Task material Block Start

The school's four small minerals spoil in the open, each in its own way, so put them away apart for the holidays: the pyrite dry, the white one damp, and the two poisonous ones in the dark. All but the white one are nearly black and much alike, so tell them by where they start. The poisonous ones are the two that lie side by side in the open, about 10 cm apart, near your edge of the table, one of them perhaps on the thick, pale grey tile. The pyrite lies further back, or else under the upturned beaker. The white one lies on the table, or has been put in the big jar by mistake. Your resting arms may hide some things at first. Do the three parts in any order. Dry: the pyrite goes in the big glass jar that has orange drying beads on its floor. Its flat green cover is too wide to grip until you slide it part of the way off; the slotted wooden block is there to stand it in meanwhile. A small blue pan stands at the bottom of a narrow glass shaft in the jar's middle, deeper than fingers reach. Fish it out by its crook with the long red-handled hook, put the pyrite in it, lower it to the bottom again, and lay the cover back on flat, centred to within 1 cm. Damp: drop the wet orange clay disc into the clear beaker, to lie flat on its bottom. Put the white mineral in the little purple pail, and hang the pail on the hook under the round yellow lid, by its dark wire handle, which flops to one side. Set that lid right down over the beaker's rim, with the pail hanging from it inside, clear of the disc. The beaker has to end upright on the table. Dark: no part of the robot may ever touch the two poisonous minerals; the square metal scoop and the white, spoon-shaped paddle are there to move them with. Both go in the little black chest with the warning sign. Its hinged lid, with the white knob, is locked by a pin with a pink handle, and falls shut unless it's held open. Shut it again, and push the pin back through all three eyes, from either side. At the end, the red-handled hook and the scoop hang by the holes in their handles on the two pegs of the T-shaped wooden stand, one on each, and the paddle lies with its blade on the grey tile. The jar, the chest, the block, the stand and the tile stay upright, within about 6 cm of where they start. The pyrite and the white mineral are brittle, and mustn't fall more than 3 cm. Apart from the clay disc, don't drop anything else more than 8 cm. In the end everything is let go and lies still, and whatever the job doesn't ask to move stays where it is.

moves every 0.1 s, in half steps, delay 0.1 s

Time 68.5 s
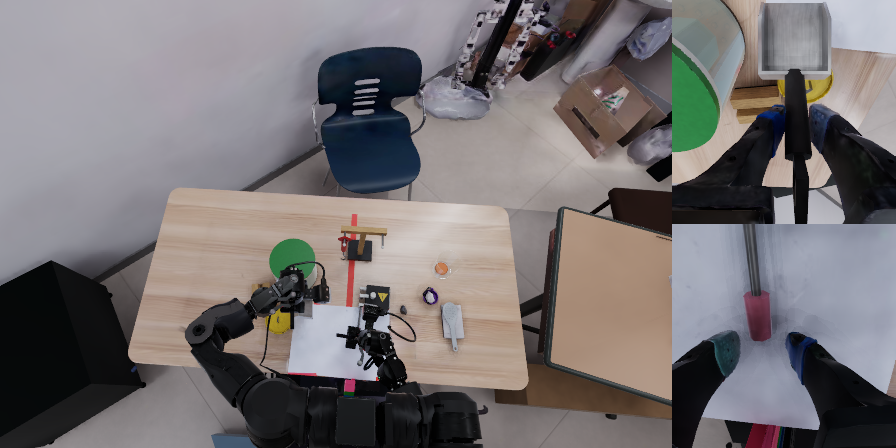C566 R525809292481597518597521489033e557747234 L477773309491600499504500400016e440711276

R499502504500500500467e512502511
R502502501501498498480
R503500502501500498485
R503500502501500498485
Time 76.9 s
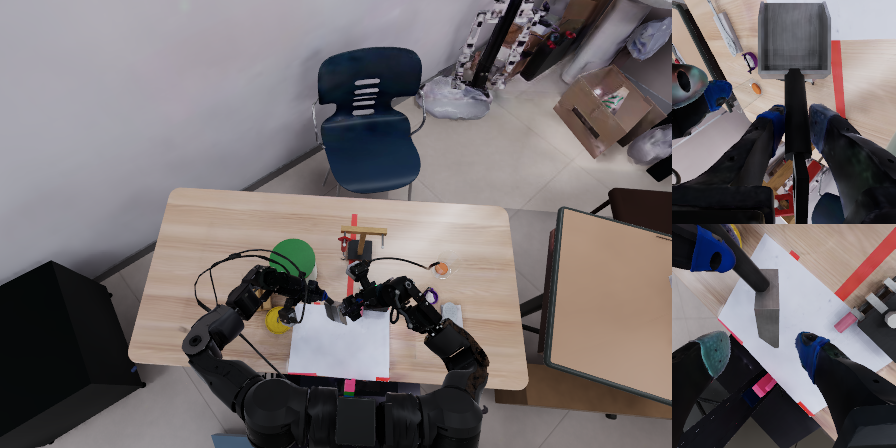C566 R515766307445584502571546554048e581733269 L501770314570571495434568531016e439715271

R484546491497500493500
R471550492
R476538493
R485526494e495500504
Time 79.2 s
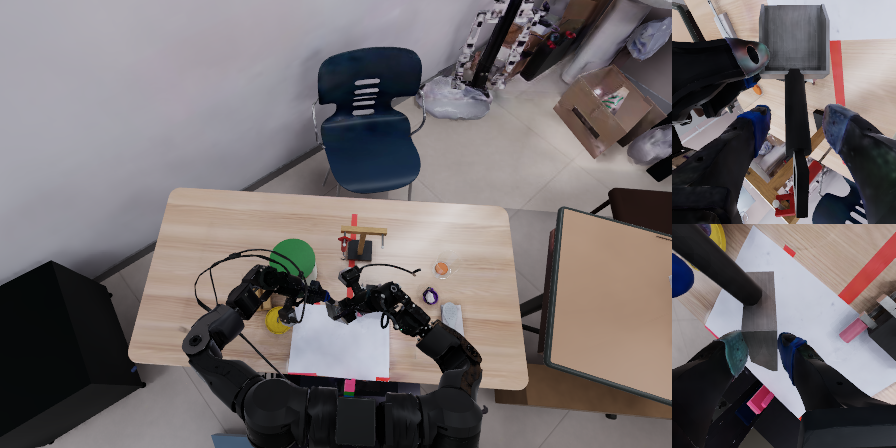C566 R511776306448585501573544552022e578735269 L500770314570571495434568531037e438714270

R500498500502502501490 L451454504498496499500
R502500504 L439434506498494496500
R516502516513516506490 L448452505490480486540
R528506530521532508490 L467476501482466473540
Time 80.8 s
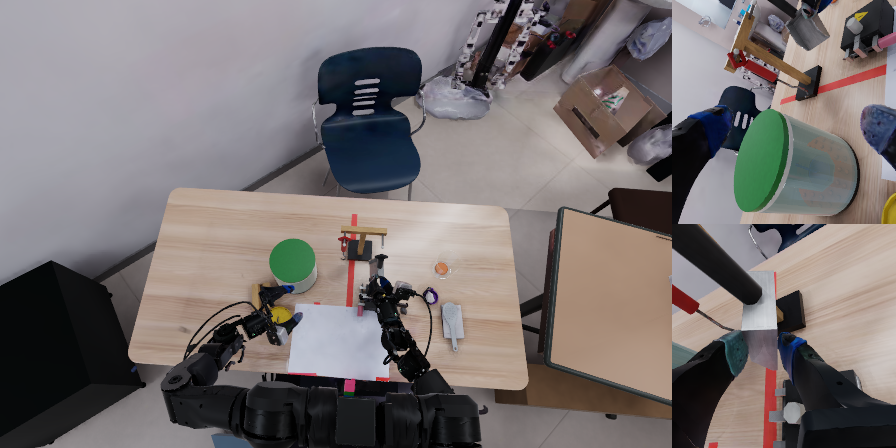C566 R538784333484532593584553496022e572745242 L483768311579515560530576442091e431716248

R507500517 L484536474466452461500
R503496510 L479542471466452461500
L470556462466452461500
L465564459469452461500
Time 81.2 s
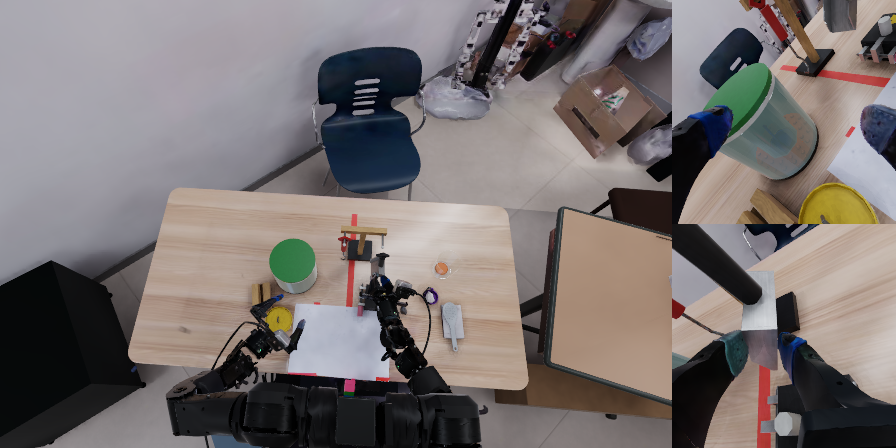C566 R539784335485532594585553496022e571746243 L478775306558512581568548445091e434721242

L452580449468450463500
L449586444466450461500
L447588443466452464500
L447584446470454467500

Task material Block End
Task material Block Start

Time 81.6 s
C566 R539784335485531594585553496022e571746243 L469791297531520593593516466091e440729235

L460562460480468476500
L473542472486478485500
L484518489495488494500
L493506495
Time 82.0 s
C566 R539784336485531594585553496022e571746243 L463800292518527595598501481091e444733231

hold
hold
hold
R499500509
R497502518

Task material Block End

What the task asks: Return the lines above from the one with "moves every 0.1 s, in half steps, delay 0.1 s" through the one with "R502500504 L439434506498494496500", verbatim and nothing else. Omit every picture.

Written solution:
moves every 0.1 s, in half steps, delay 0.1 s

Time 68.5 s
C566 R525809292481597518597521489033e557747234 L477773309491600499504500400016e440711276

R499502504500500500467e512502511
R502502501501498498480
R503500502501500498485
R503500502501500498485
Time 76.9 s
C566 R515766307445584502571546554048e581733269 L501770314570571495434568531016e439715271

R484546491497500493500
R471550492
R476538493
R485526494e495500504
Time 79.2 s
C566 R511776306448585501573544552022e578735269 L500770314570571495434568531037e438714270

R500498500502502501490 L451454504498496499500
R502500504 L439434506498494496500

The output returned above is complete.